Talking To Children About Consent

When I facilitate training every time I mention talking to children about consent, people often become visibly uncomfortable. I’m not sure how this happened, but when we think of consent, it usually takes on a sexual connotation. Because we hold on to this belief, we are missing a critical conversation with our children.  Dictonary.com defines consent as permission, approval, or agreement; compliance; acquiescence: Based on this definition there is nothing sexual about teaching children consent. Having this conversation requires us just to teach our children they must ask permission to touch, hug, roughhouse, or wrestle with other children. I am surprised how “handsy” children with each other throughout the day. It surprises me how much children engage with other children without saying excuse me, asking permission, or considering another child’s feelings. This example may seem like a petty concern to have but multiple years and thousands of interactions where consent is not asked for or given leaves up with adults who do not believe they must ask for consent for any reason.

Teaching children about consent doesn’t only mean we are talking to our children about other children, we also speak to them about them giving consent to older youth, adults and authority figures in their lives. For some reason, many of us don’t believe adults must ask children for consent. Our defense is children don’t have the judgment, or we would lose control of our kids. As a result, children are often told to hug, kiss, keep secrets, not follow the rules, or do things that make them uncomfortable. These things may not necessarily have anything to do sexual abuse per se but may at minimum violate a child’s boundaries.
If you still don’t get what I am talking about, I would like you to do a quick consent exercise that I have given in training.

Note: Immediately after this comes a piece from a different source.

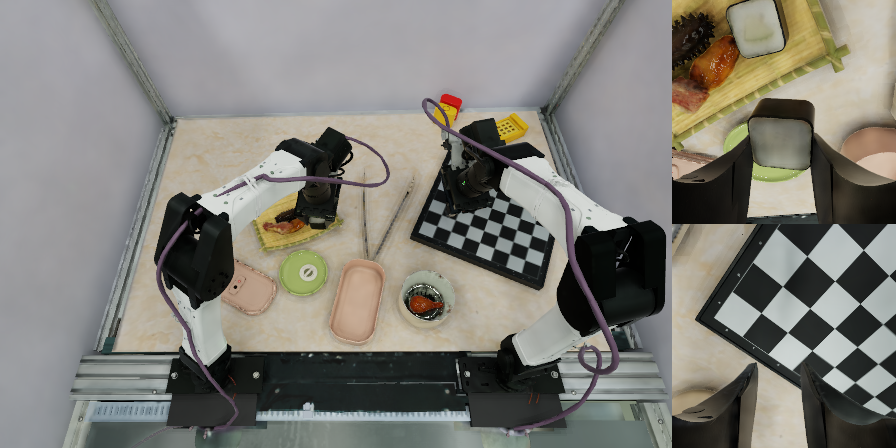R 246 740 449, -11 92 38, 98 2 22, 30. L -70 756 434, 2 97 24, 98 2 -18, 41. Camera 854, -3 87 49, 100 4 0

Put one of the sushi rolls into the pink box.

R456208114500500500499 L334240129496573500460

• How old were you and in what context did you learn about consent?
• Give three examples of when you had to give consent recently?
• Give three examples of when you didn’t give consent recently (non-sexual)

When I give this exercise, I specifically instruct people not to disclose sexual abuse or provide examples related to sexual activity. I do this just to highlight how much we take consent for granted or how little we think about it. People often have strong responses. What answers did you come up with?
Teaching children about consent is a powerful tool that if taught correctly and spoken too about often will be a critical skill they will have for a lifetime.